(How can it be Wednesday already? Those dragons are taking it out of me. All the more reason to write. Moving on….)
Last week was Tornado A’s first day of school. I was a nervous wreck. Not because I thought he would cry and never let me go, but because I was sure he would run off without a backward glance.
The week before, the school held an open house for the children to meet each other and the teachers. As soon as we were in the classroom, Tornado A let go of my hand and ran over to the toys. He was quick to engage other children in play. I just stood back and watched him. I was amused by the other parents because many were first-timers. I could tell because they hovered around their children, trying to play with their children, introducing their children to other children, trying to get their children to play with other children.
“He’s ready,” said the teacher. A woman who had worked in the office for all the years I had brought my boys to this school.
“And I’m not,” I said with a sigh.
“You’ll be fine.”
“I know. But that’s my baby.”
We watched Tornado A for a few minutes.
“He certainly is comfortable.”
“He’s bright too. So good luck.” I smiled at the teacher. She gave me an uncertain smile before being pulled away by a first-timer.
So when the first day happened, Tornado A was ready. He was more than ready. He was waiting. “I go to school?!”

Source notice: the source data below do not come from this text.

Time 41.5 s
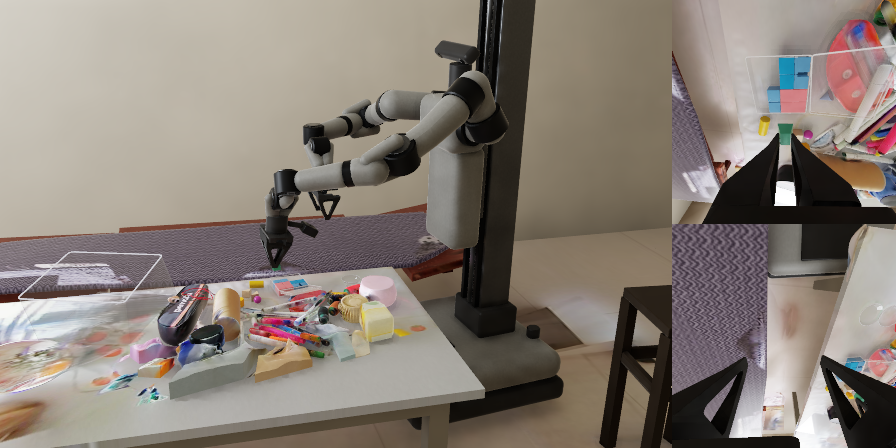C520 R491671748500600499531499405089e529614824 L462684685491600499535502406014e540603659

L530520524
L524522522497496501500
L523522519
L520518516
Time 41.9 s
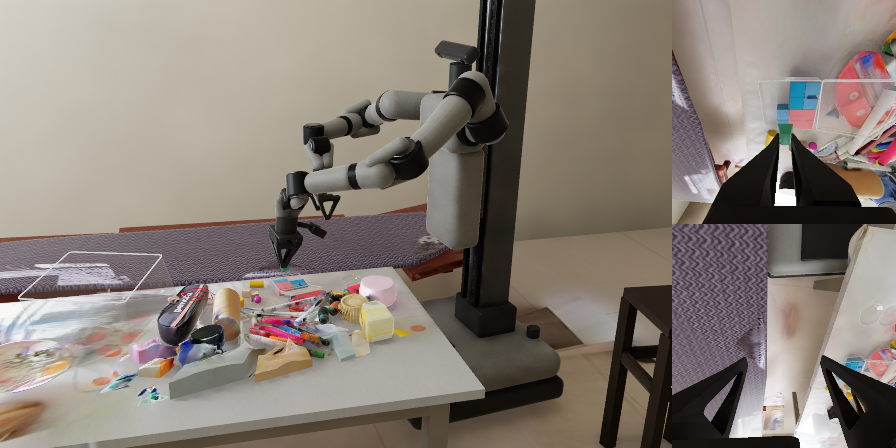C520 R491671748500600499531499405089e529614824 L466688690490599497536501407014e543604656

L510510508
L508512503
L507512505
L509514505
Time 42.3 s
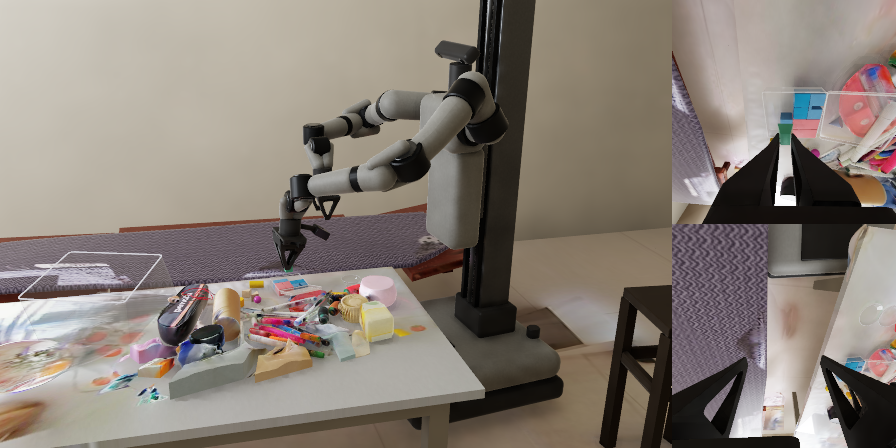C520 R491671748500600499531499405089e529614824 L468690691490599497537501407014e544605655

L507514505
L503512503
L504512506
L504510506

“Yes, and you won’t see Mommy for a long time. Won’t that be fun? Not seeing Mommy?” said the oldest child. I wanted to spray him with a water gun.
“It’s going to be your first day. You’re going to have so much fun at school!” I answered, shooting a don’t-you-dare-mess-with-your-brother look at Tornado E.

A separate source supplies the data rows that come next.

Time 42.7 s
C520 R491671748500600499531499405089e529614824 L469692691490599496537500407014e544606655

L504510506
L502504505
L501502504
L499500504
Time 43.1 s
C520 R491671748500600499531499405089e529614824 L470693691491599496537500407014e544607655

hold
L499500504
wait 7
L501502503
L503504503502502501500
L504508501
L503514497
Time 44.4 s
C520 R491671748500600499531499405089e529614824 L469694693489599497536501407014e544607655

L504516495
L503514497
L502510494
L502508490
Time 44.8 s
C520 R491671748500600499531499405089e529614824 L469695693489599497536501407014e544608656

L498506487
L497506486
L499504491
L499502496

And after we dropped off the older boys, staying for the assembly, Tornado A wanted to be off, begging me to leave so he could go to school. Finally I relented. So we were going to be ten minutes early. No big deal, right?

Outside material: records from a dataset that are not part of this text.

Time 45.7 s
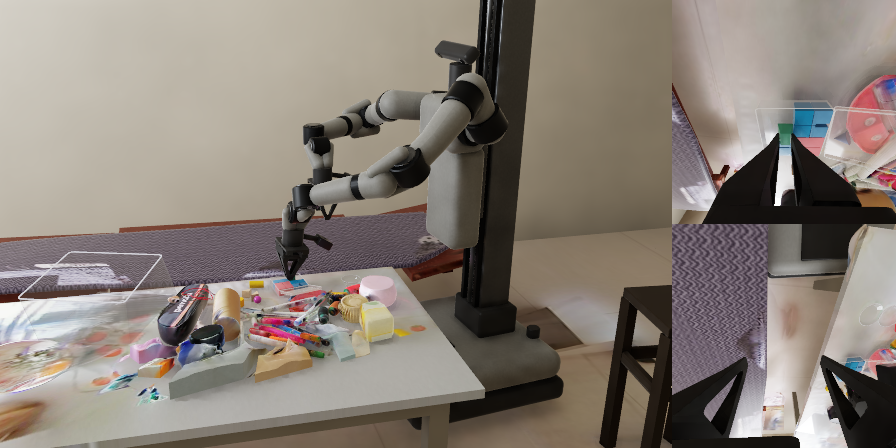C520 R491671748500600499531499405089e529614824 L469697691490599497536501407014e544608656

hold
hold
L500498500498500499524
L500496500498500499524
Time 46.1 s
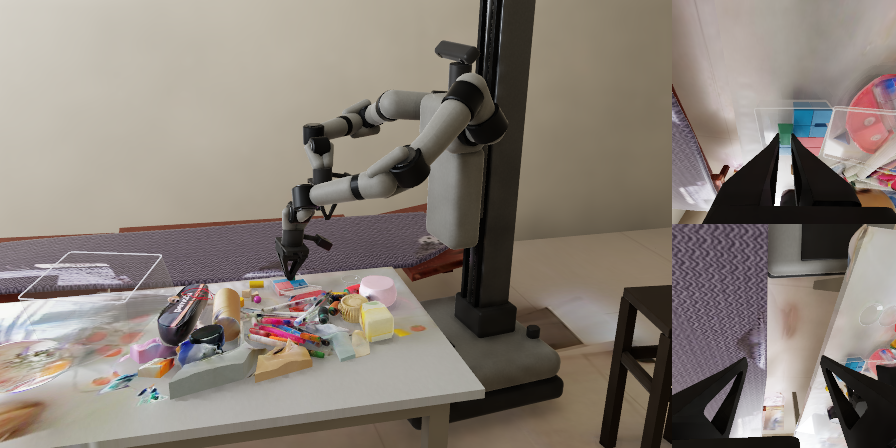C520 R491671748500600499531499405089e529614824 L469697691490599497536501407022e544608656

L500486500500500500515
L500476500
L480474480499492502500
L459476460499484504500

Then as I was about to make my left turn into the school parking lot, Tornado A vomited and vomited and vomited. So instead of making my left turn, I did a U-turn and raced for home, five minutes down the street. As soon as I was parked and out of the car, I yanked Tornado A out and tore off his clothes, whispering reassurances as he kept repeated “I threw up!” I raced him upstairs and ran a quick bubble bath. As the water ran, I ran downstairs and yanked the car seat out, which was the only thing he tagged other than his clothes. I plopped Tornado A into the bath. I raced to get clothes for him. I got him crackers and some juice. I scrubbed him off. I dried him off. I dressed him and ran him downstairs. I placed him in his brother’s seat and said a prayer. Hell, it was what I had at his age, and my mom drove a tiny two-door. I got him back to school five minutes late.
I sent him into the class, explaining to the assistant teacher. I grabbed a quick kiss and nudged him into the room. I did it.
And I returned to an empty house. With vomit-filled clothes and car seat. Awesome.
And when I picked Tornado A up a few hours later, he ran to me. I picked him up. I wanted to say, “Did you miss me?!”
But instead, I said, “How was your day?”
Tornado A smiled and said, “This school is awesome!”